例えば、ふとんの上であおむけになり、深呼吸しながら足首をゆっくり手前に曲げて再び戻す動作を、1分ほど行うだけでも効果があります。それにより、足の血行を促進し、深部体温を下げることができます。

呼吸は止めず、ゆっくり息を吐くことを意識してください。そうすることで、より副交感神経に働きかけることができ、熟睡効果が高まります。

この「ぐっすりストレッチ」に加え、日中の適度な運動もおすすめです。運動不足なら、近所を散歩するなどのウォーキングをしましょう。

ウォーキングのようなリズミカルな反復運動は、セロトニンの分泌をうながすことがわかっています。夜にはセロトニンをもとにメラトニンが作られるので、不眠症の改善に役立ちます。

息が上がらず、軽く汗ばむくらいの速さで、一定のリズムを意識しながら30分程度ウォーキングしましょう。8000歩が目標です。

ウォーキングが難しい場合には、屋内で使える子ども用トランポリンで跳ねる程度でもかまいません。可能な範囲で、できるだけ有酸素運動をするように心がけてください。

おすすめは、短時間で効率よく負荷をかけられる「踏み台昇降」です。エクササイズの詳しい内容については割愛しますが、要するに段差をリズムよく昇り降りするだけです。
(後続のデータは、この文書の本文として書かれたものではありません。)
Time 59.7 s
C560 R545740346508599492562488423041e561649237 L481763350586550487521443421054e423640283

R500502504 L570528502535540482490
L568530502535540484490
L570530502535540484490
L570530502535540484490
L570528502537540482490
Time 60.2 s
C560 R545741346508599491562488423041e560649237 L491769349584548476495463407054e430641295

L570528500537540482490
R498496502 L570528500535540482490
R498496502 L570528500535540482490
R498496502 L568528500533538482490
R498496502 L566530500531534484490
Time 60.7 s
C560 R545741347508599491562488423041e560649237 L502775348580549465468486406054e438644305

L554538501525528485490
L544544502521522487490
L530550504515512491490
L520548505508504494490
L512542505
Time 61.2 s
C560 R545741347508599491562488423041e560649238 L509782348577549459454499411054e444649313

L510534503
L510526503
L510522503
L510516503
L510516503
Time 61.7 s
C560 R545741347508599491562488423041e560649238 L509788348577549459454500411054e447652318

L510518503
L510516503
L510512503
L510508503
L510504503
高さ20センチほどの安定した台があれば、すぐにでもはじめられます。自宅に階段があるならば、それを活用してもいいでしょう。時間は10分程度を目安にしてください。

こういった有酸素運動は交感神経の刺激にもなるので、朝から昼間にかけての時間帯にやるのがベストです。日中のサイクルにメリハリが出て、メンタル面でもプラスに働きます。仕事などの能率も、意識的に身体を動かしてからのほうが向上するでしょう。
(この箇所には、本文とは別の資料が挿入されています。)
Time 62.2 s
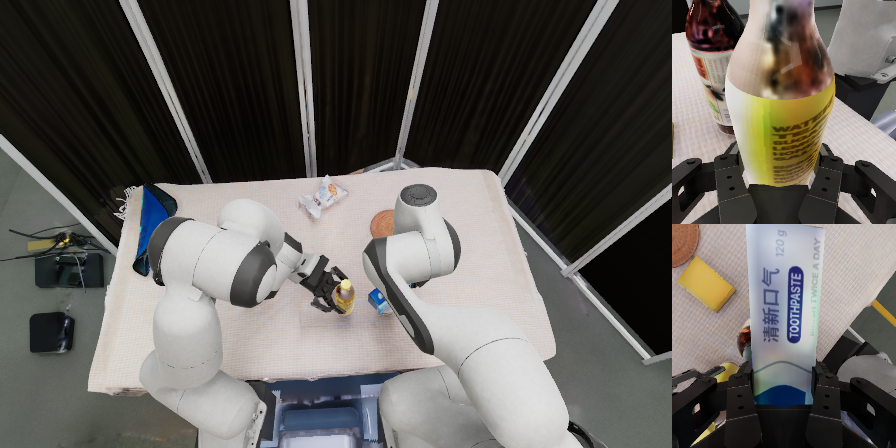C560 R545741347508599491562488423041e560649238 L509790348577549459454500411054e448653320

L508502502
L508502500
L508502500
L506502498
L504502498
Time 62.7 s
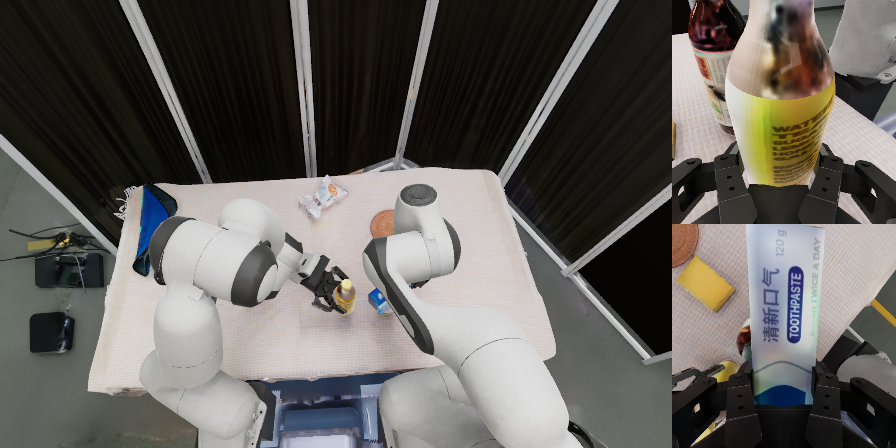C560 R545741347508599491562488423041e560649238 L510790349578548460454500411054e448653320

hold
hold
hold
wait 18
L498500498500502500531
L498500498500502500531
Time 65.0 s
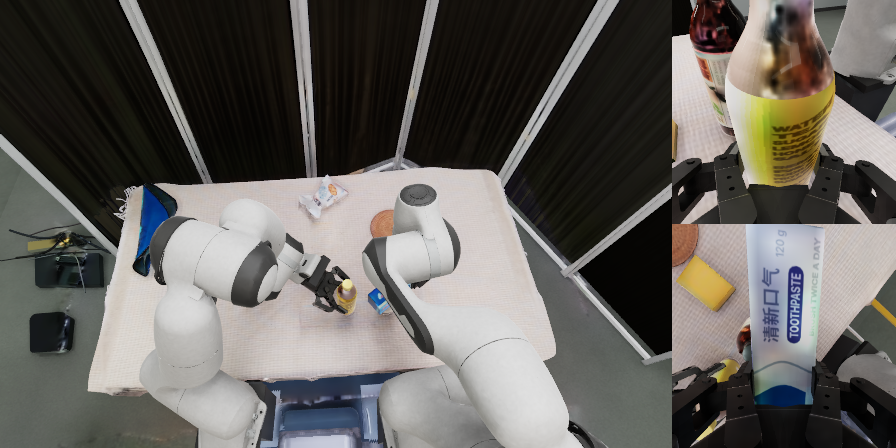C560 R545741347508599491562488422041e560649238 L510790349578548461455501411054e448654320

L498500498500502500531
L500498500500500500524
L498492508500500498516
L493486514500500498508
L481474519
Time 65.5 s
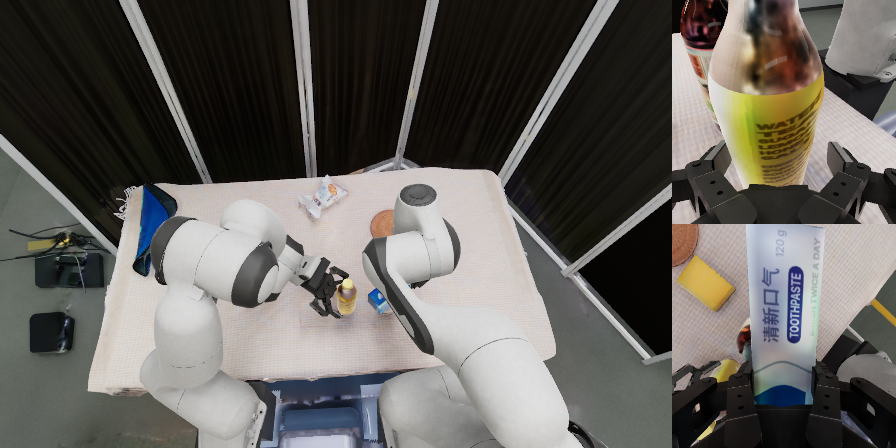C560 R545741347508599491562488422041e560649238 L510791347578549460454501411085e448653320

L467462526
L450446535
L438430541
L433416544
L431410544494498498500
アメリカのノースウェスタン大学が行った研究では、こうした運動を継続的に行うことで睡眠時間が平均45分増えた、と報告されています。そのほか、運動を長期間続けることで寝つきがよくなり、夜中に目を覚ます頻度も減ることが、さまざまな研究から明らかになっています。

 

筋トレするなら、夕方から20時までがベストタイム

1日20分の筋トレが、睡眠の質を改善するというエビデンスもあります。筋肉はトレーニングによっていったん筋繊維が壊れ、それが修復されるときに増強される仕組みになっています。

その際に必要な要素のひとつが、成長ホルモンです。筋トレ後には、長時間たっぷりと成長ホルモンが分泌されます。そして、成長ホルモンは寝入りばなのノンレム睡眠でも自然と分泌されます。

その相乗効果を狙って、夕方から20時ぐらいまでのあいだに筋トレすると、寝ているあいだにより筋肉を増強させることができるのです。